Why is digitizing so important?
Much of the material we are focusing on documents the history of the 20th century in Puerto Rico, as told through its government institutions. Puerto Rico has long had a very robust public sector with important public interventions, similar to a persistent New Deal model. The archive has all these publications, many of which don’t exist anymore, and they document an era of expanding public housing, public education, public infrastructure, and transportation. The history is all there, in magnificent detail.
It’s essentially a form of rapid preservation and dissemination in the absence of a lot of resources. And it’s important to remember that many researchers are not in Puerto Rico. As soon as UPR started posting these historic materials, the pdfs get downloaded hundreds of times by people worldwide.
Interns were offered a workshop on archival document handling and preservation.
Can you discuss the impact of the project on young humanities students and scholars in Puerto Rico?
There are so many underemployed young scholars in Puerto Rico, and it’s inspiring how much they persist in doing whatever it takes to achieve their dreams. I have 50 interns ranging from undergraduates to recent graduates to not-so-recent graduates. One student is finishing a master’s degree while working at Best Buy. Another student drives an Uber. These are young people who yearn for employment in academia, cultural management, museums, and archives. This project nurtures their energy and talent and provides them with support, training, contacts, ideas, and hope.
How does this project resonate with your own upbringing in Puerto Rico?
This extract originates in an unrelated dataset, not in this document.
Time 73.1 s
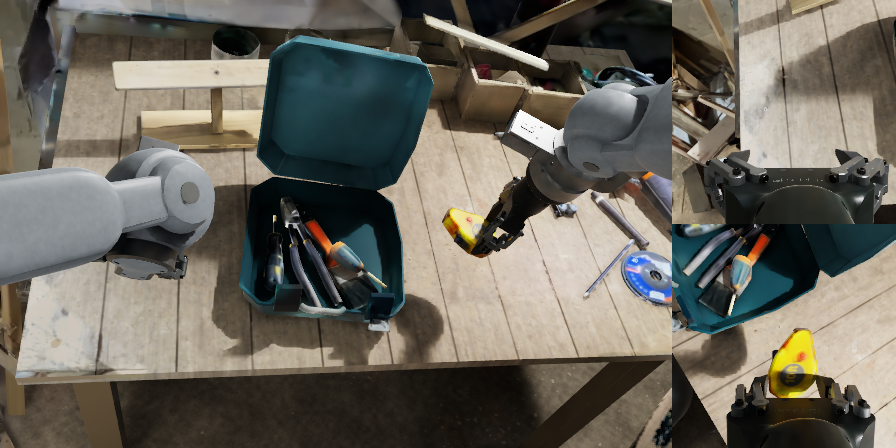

I grew up in the shadow of the University of Puerto Rico and the educational system, and in a larger sense closely connected to the public sector. I went to the University High School and I was raised in a political and social research milieu in which the university was ascendant. My generation came of age with an understanding of the importance of public services and the public education system. With the many crises that have hurt Puerto Rico, and its ongoing colonial relationship with the U.S., we have lost so much of what allowed leaders to produce the common good.